Binance’s Total Spot + Derivatives Trading Volume Over the Past 12 Months
Within the past 12 months, Binance’s highest monthly trading volume occurred in March last year, with spot volume at $559.47 billion and derivatives at $1.75073 trillion, totaling $2.3102 trillion for the month. Both last February and this January rank as the second-highest months in the past year.
Although Binance’s outflows in November gave competitors opportunities to capture market share, broader market dynamics helped Binance defend its core user base. Meanwhile, the platform actively fought to retain users.

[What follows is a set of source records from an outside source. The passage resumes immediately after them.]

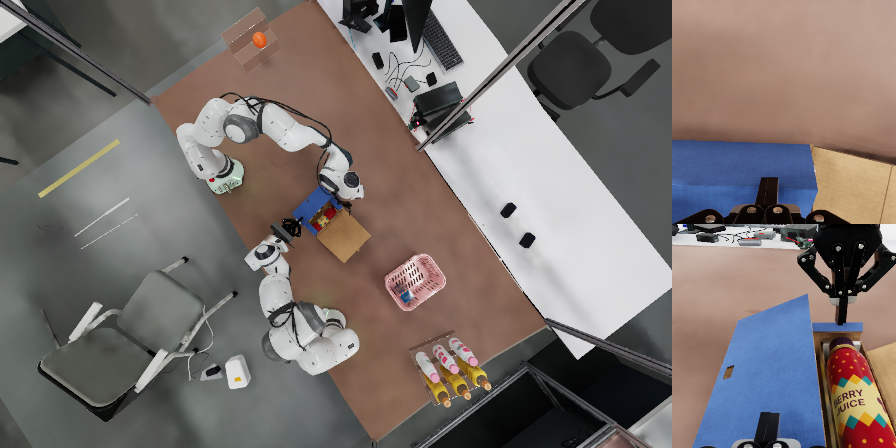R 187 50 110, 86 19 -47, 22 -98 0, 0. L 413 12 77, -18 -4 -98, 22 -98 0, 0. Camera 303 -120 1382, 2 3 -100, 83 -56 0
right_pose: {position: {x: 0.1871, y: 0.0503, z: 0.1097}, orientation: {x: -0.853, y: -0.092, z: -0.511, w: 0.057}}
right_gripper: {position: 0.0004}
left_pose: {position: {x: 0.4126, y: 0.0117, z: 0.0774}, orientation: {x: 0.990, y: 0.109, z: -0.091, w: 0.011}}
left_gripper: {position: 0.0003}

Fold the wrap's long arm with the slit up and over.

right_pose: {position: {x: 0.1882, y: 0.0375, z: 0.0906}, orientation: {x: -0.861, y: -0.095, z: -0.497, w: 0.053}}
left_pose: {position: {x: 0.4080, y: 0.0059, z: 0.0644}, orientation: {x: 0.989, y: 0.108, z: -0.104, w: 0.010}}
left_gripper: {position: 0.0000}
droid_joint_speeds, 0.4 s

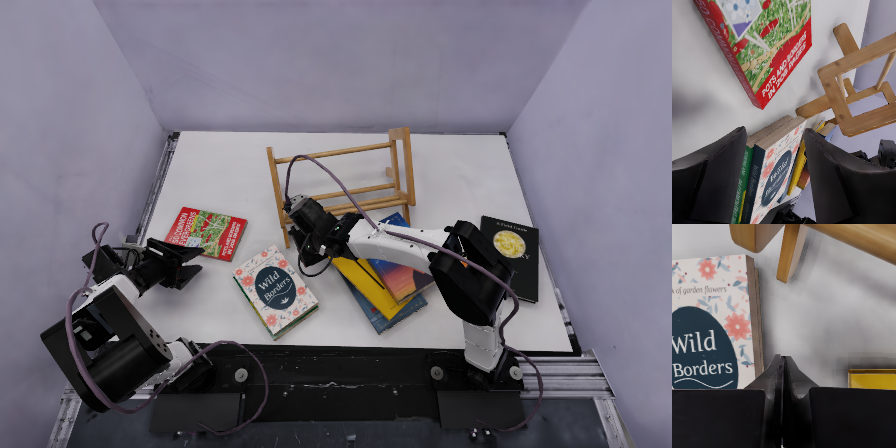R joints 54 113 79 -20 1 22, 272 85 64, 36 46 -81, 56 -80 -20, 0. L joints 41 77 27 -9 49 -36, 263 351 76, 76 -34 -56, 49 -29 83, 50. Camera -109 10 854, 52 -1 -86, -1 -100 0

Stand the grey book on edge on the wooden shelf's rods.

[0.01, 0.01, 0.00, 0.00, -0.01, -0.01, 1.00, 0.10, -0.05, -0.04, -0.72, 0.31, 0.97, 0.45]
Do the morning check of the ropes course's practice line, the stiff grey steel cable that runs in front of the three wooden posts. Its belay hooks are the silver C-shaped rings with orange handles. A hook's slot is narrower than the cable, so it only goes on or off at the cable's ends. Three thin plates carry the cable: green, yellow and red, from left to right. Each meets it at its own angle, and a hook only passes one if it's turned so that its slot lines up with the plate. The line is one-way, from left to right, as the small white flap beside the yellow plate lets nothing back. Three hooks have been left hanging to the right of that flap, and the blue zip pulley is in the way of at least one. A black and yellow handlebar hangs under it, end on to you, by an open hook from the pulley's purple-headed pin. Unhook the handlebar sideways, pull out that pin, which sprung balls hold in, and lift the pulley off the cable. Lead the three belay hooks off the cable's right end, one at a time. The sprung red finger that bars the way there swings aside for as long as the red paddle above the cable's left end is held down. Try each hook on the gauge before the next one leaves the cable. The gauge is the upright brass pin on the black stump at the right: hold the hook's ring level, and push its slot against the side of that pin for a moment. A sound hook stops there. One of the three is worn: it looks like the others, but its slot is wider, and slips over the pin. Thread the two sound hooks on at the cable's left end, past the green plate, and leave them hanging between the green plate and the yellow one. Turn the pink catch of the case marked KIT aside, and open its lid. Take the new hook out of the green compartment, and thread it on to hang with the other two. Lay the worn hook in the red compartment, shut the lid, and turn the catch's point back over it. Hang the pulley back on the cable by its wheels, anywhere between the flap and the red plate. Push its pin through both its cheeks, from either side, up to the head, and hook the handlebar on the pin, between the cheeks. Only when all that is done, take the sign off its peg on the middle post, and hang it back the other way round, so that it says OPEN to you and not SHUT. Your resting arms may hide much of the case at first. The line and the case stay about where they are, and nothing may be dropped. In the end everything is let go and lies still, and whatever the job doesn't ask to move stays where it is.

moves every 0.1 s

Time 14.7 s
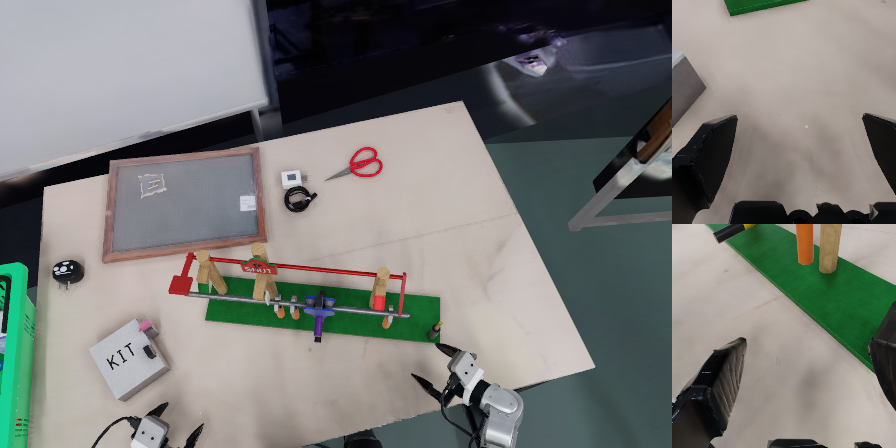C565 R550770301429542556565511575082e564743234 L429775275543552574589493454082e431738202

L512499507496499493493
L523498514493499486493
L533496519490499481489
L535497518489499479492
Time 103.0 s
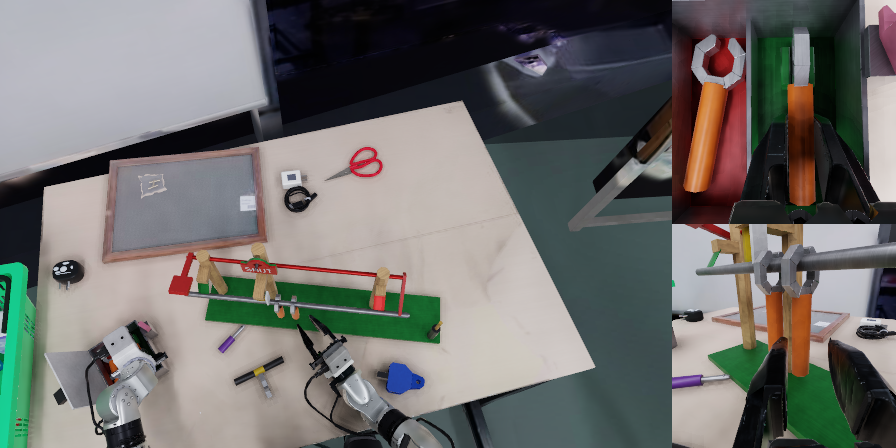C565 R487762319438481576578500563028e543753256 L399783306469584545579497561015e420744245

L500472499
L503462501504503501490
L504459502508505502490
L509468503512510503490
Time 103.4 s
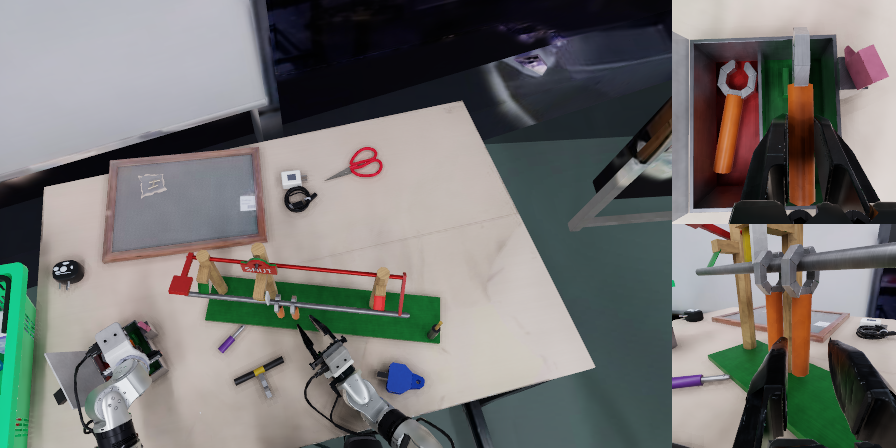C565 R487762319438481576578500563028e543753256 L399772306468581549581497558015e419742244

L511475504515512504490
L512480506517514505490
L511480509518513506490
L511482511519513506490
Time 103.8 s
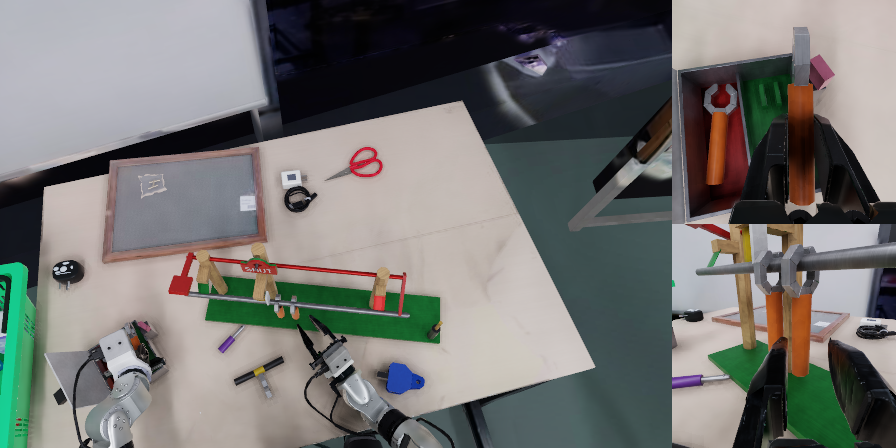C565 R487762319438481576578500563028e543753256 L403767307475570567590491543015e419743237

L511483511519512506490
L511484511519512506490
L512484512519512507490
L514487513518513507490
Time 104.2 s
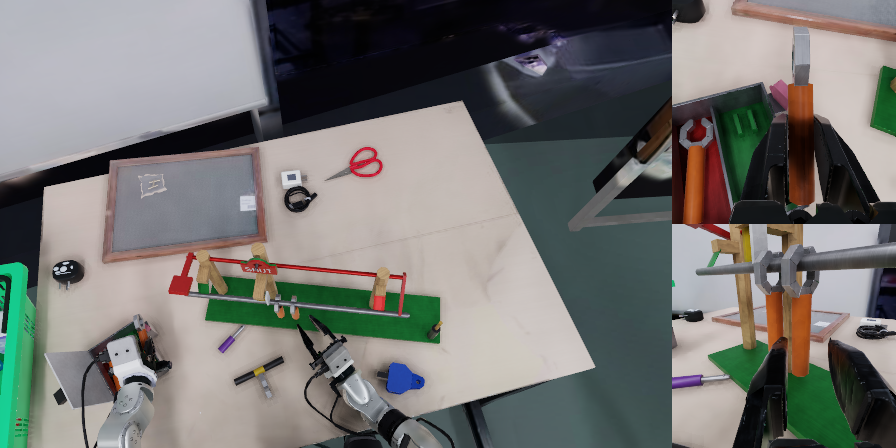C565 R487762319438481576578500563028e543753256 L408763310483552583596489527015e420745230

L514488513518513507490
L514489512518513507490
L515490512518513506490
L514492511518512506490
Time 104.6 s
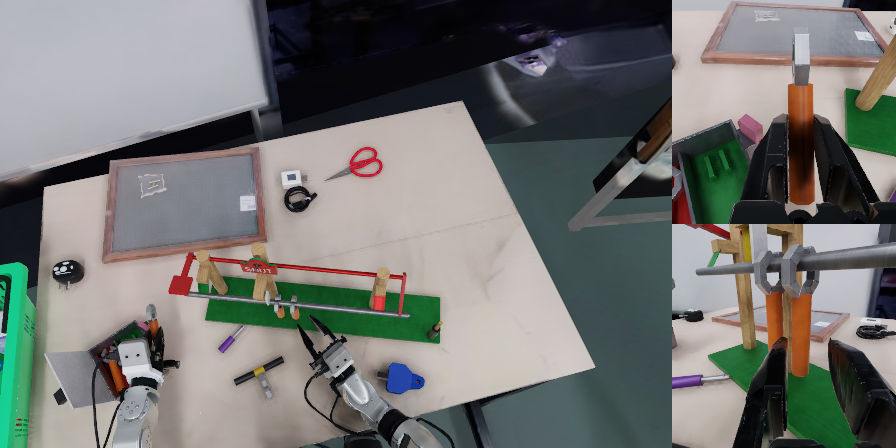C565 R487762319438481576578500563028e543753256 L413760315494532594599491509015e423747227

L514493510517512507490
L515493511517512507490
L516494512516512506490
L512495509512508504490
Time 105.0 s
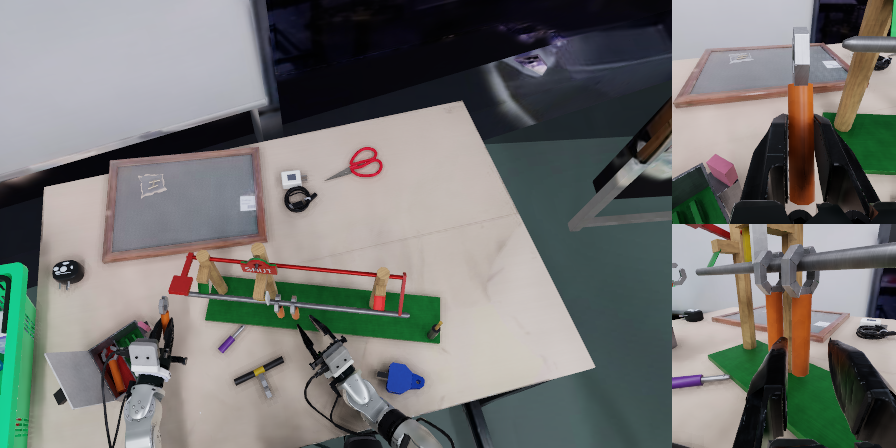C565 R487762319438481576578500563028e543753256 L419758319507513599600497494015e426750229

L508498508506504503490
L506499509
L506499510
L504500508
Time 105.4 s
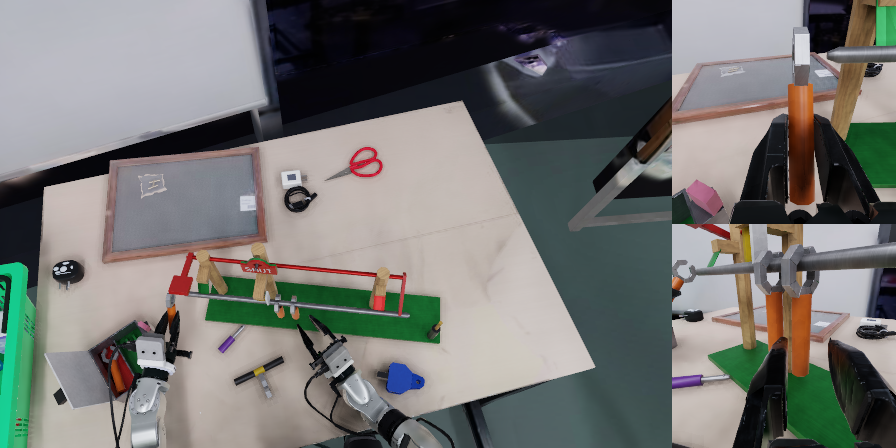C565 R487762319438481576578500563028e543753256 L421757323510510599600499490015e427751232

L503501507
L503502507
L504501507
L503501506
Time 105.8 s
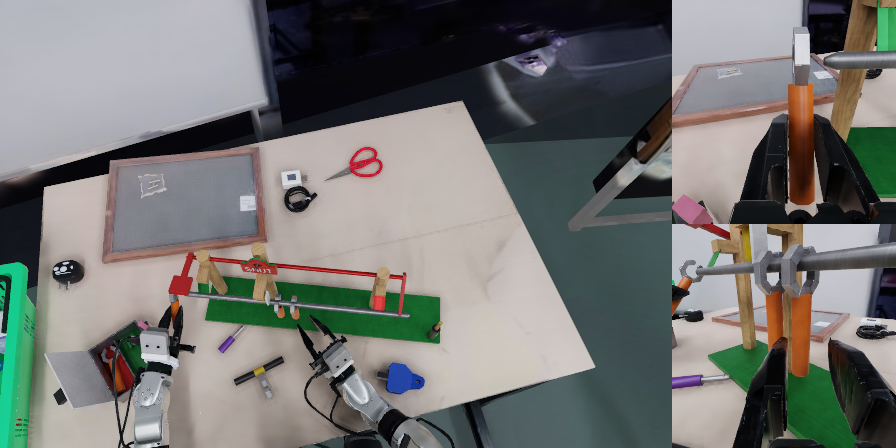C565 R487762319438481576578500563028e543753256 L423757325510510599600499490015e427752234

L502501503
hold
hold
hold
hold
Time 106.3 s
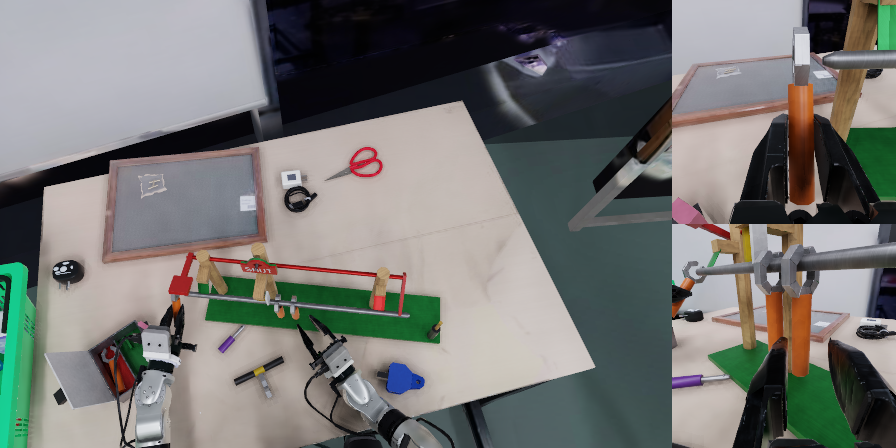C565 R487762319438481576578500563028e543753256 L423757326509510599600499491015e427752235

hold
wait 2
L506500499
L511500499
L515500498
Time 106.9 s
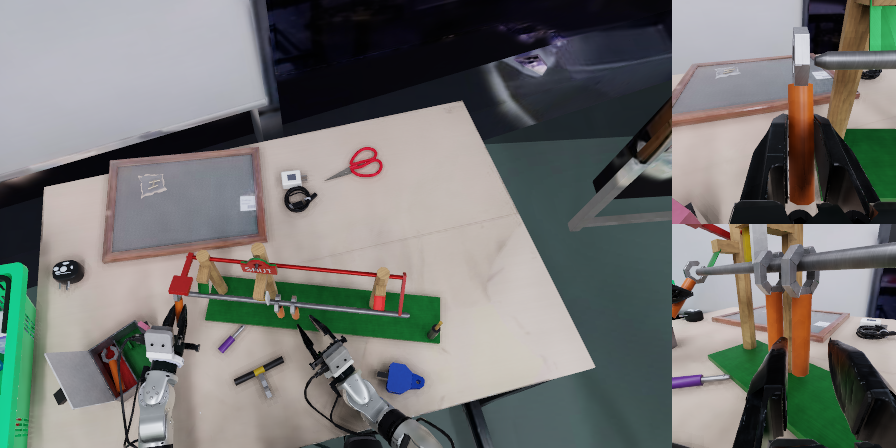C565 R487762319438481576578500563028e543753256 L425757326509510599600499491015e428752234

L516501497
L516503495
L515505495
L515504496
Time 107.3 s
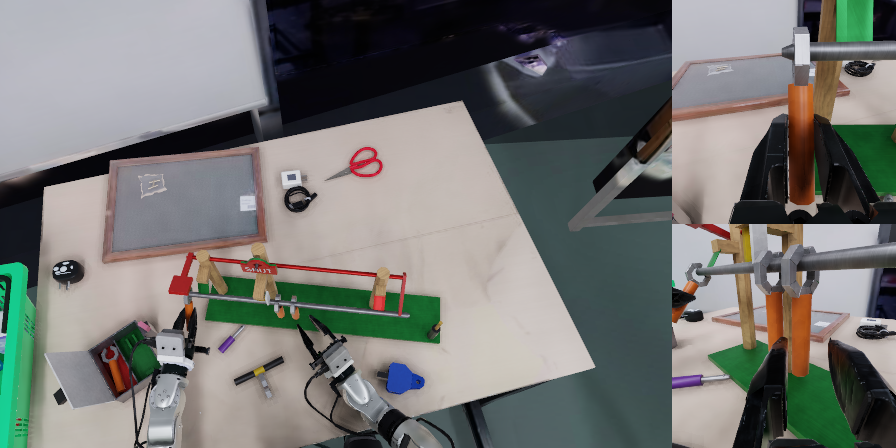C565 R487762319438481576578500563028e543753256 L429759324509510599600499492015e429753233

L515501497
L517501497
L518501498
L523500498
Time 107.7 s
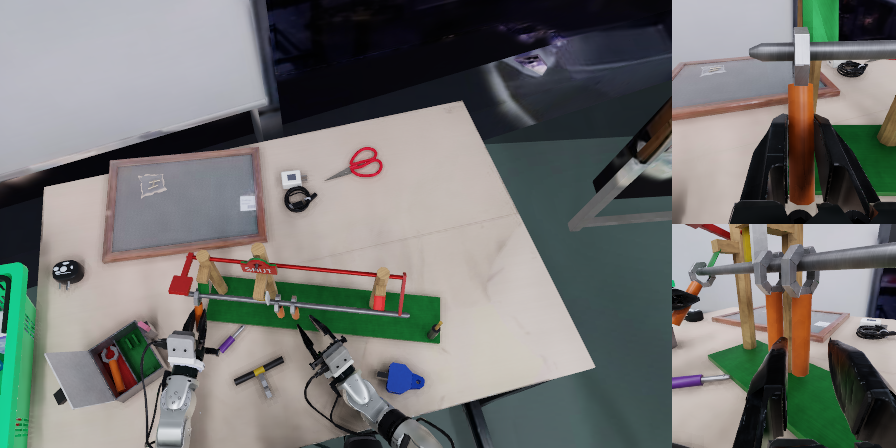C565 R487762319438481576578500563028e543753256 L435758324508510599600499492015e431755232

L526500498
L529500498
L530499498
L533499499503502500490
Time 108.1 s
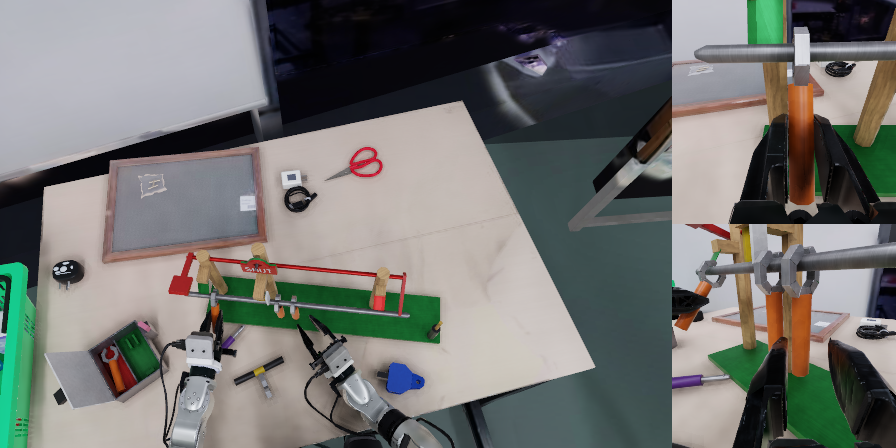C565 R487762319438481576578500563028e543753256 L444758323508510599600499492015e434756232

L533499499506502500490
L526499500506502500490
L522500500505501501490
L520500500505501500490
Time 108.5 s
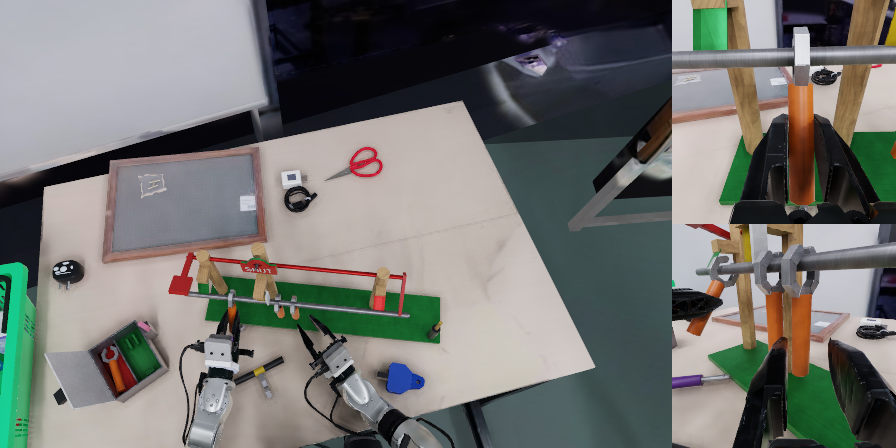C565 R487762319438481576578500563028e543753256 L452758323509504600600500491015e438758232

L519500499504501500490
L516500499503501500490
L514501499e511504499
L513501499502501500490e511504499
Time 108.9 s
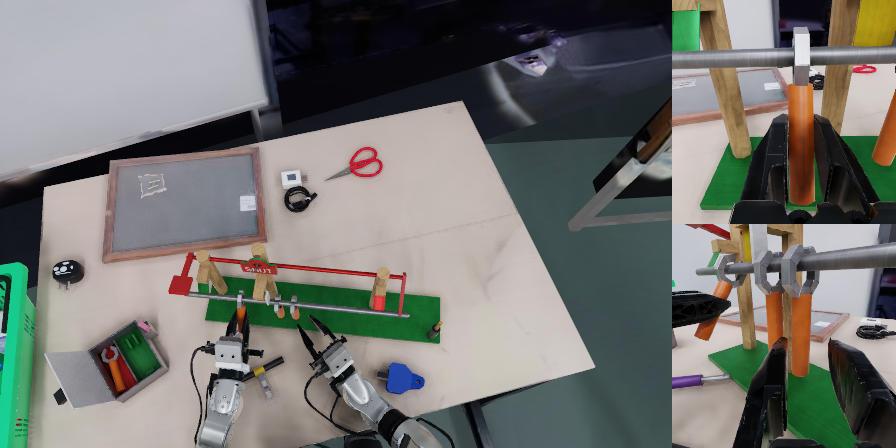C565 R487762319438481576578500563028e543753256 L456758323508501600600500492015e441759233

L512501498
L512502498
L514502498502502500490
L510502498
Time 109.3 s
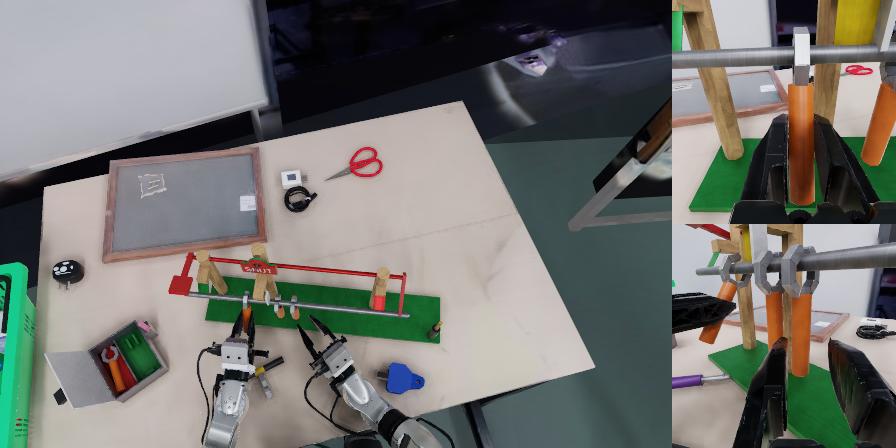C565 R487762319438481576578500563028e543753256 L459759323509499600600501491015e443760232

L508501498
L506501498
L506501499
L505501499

Even as the undisputed “global number one,” Binance maintains an intense “survival instinct”—or rather, a high sensitivity toward acquiring and retaining users. The most visible manifestation of this is activity in Binance Launchpool’s new token mining section.
Binance Launchpool Launched 4 Projects in January
This product has long been seen as having the strongest wealth and traffic effects. In just January 2024, Binance Launchpool launched four new projects—compared to ten for the entire year of 2023 and five in 2022. Through this rapid, frequent rollout, Binance keeps $5–6 billion in capital circulating within its platform, with each event attracting around 200,000 participants.
Following Binance’s lead, similar sections on other platforms have also accelerated their launch schedules. For crypto holders, competition among exchanges is always welcome. That Binance remains ahead despite adversity raises curiosity about what new “big moves” it might unveil next to attract users and capital.
In 2024, regulatory pressure on crypto exchanges won’t cease, and competition in the CEX space will continue. Year after year, the landscape evolves—rise, decline, disappearance—all recurring themes. One thing becomes clear: only platforms that maintain relentless drive and deep respect for users and the market can endure as long-term players. As long as the crypto market keeps expanding, the finish line remains endless.